Hwang told Thayi that he gets about 50 interview requests a month from news organizations, but turns all of them down. Thayi told Variety "I went into this film thinking that I was going to find a crazy monster in the science, but I find that the science – there’s nothing really wrong with it, it’s pretty solid. I think it’s just as human beings, we’ve not really had discussions about where the science can take us... It has been possible to clone a human being for at least 10 years, the scientific ability is there, it’s just that somebody somewhere has to just do it. And then you’ll have to reckon with it. But I fear that we’ve not really spent so much time thinking about it."

==Reception==
In a pre-release article, Variety reported that this would be a "sensational documentary film featuring unprecedented access to South Korean scientist Hwang Woo-suk... Hwang’s rise to prominence started with his successful cloning of cows and pigs.
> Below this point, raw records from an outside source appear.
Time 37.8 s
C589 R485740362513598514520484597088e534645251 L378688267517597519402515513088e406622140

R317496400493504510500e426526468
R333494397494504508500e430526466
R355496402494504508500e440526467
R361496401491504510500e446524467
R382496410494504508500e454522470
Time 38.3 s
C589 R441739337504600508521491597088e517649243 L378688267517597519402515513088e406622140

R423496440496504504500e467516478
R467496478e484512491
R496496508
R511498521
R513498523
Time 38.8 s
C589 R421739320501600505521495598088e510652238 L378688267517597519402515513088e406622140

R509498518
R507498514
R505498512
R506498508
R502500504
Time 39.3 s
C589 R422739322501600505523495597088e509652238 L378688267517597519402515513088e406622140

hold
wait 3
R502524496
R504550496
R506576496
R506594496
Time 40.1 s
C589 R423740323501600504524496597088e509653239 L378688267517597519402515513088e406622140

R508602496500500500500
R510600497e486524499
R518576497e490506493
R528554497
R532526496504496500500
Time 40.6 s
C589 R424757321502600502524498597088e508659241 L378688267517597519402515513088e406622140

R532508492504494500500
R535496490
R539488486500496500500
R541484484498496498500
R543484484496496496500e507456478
In 2002, Hwang embarked upon human cloning research and partnered with Moon Shin-yong, an obstetrician with expertise in in-vitro fertilization. Their collaboration led to a major announcement in 2004, claiming the successful cloning of human embryos, with the potential to cure some diseases. The announcement fueled a heated debate on bioethics, despite Hwang and Moon emphasizing that their work focused solely on therapeutic purposes and strongly opposing reproductive cloning."
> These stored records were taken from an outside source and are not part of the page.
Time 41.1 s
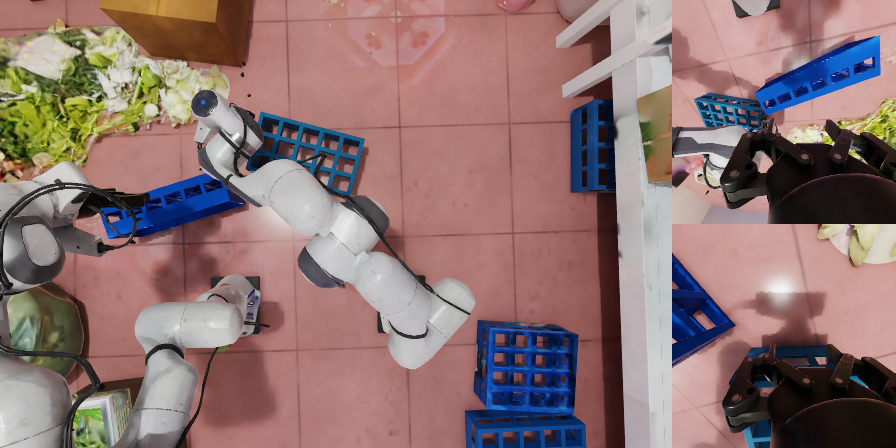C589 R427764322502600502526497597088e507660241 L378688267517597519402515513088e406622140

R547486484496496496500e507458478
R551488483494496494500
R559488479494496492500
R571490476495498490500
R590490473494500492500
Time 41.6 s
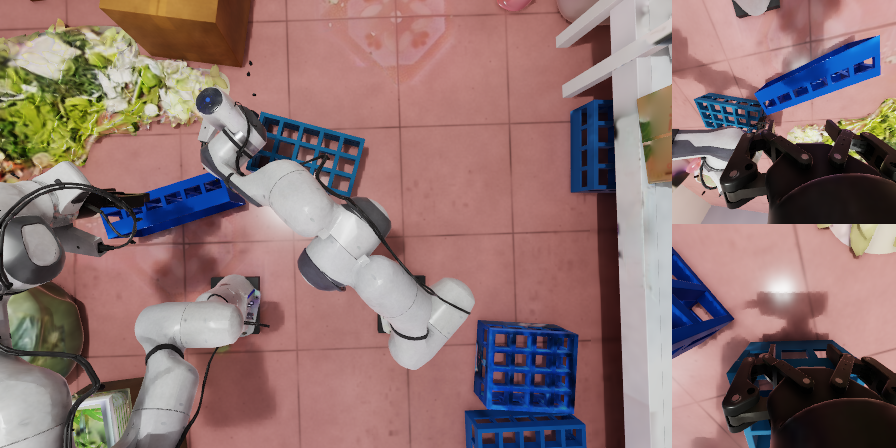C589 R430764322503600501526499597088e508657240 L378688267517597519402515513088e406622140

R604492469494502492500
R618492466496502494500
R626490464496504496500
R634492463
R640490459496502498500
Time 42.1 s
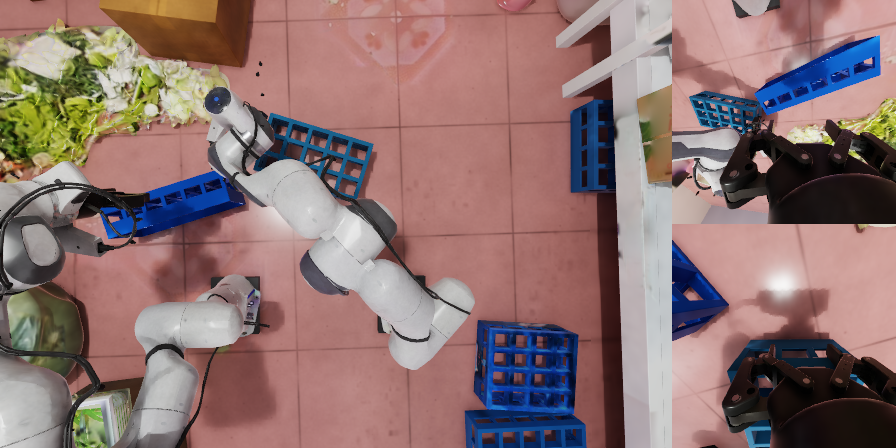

The Daily Beast reported that the documentary "is a primer on the rise and fall of Hwang, a former superstar who currently plies his genetics trade in the United Arab Emirates, cloning camels for the rich and powerful, who covet them for both their attractiveness and their racing prowess." It also concluded that "King of Clones resounds as a plea for more rigorous cloning-research standards, especially considering that the Chinese have cloned two monkeys—meaning that, in effect, primates (including humans) are now duplicatable... Still, a more comprehensive examination would have benefited Thayi’s film, which generally serves as a surface-level portrait about a scientific advancement that could change the world for the better or the worse, and a man who knows how to wield it but can’t necessarily be trusted to do so."
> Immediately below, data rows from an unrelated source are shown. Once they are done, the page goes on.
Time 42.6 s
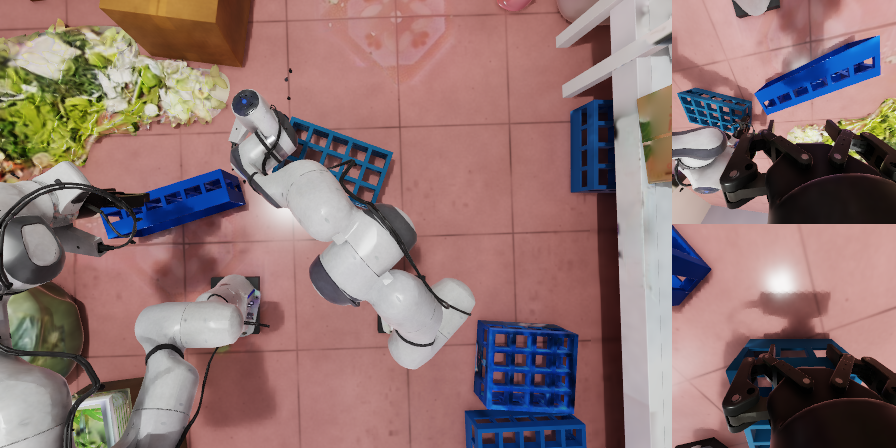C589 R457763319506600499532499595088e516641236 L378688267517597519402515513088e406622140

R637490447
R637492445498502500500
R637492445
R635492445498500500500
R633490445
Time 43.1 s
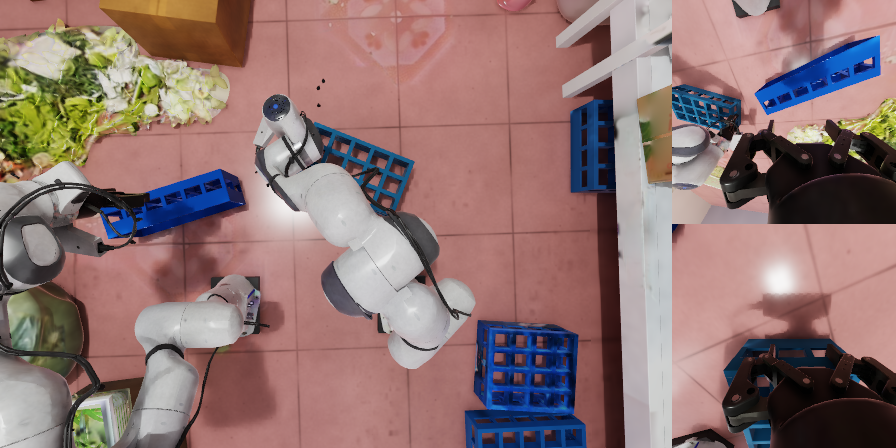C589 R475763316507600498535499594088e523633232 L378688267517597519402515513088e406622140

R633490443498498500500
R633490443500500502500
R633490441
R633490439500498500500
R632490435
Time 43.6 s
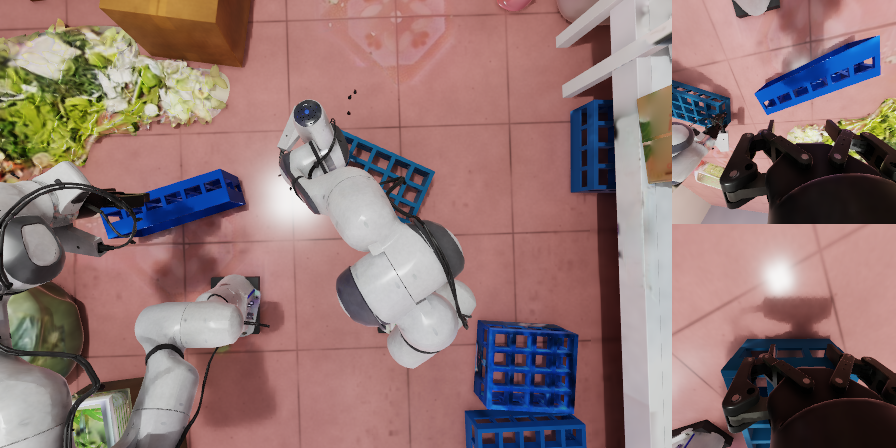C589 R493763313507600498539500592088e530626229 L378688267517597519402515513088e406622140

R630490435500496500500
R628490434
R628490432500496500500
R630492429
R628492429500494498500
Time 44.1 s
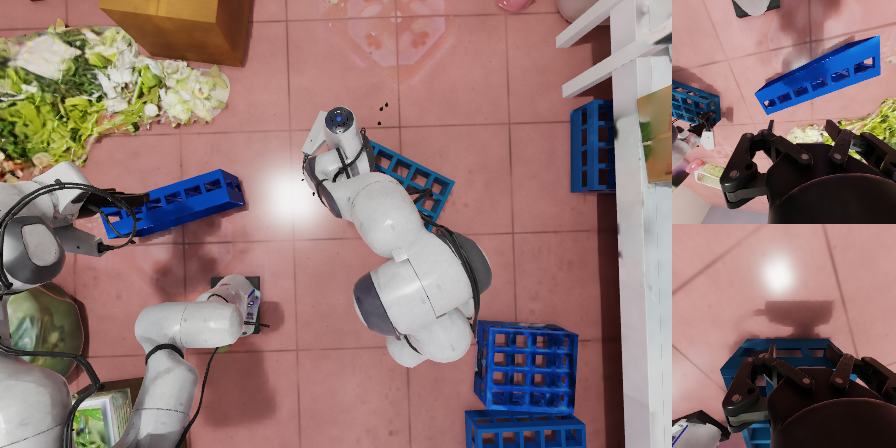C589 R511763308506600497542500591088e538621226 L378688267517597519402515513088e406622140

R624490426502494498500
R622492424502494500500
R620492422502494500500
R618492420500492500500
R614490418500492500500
According to Hwang “Grief is the catalyst. It’s where our cloning process really begins.” King of Clones reinforces that notion by profiling interventional radiologist Dr. Alexander Ruebben, who was so distraught over the passing of his French bulldog Csillo that—like Barbra Streisand—he opted to have the pet cloned. Ruebben talks lovingly about his pooch and shakes off criticisms of his conduct in a manner similar to Hwang, who states, “You can’t ignore a path just because it’s reckless.”

Nicole Ackman of Readysteadycut.com explains that the film explores Hwang's scientific discoveries, falls from favor, and actions after the scandal, but it also explains what cloning is "complete with simple animations that can help even the least STEM-oriented person understand the basic science behind it." The review says that "Thayi shows several examples of cloning to demonstrate all of the possible uses that Hwang was working towards. From recreating a beloved pet to bringing back an extinct animal, the possibilities are seemingly endless. Some personal stories of those wanting something or someone cloned are pretty touching," but concludes that "While King of Clones does a great job condensing very complicated information into a succinct documentary, I wish it took more of a stance on the complex moral issues it brings to light."

Rolling Stone called the film "a cautionary tale of a Korean genetic researcher whose revolutionary findings proved too good to be true, and said that Thayi "uses methods both playful... and serious, sometimes melding these approaches into something ultimately quite human."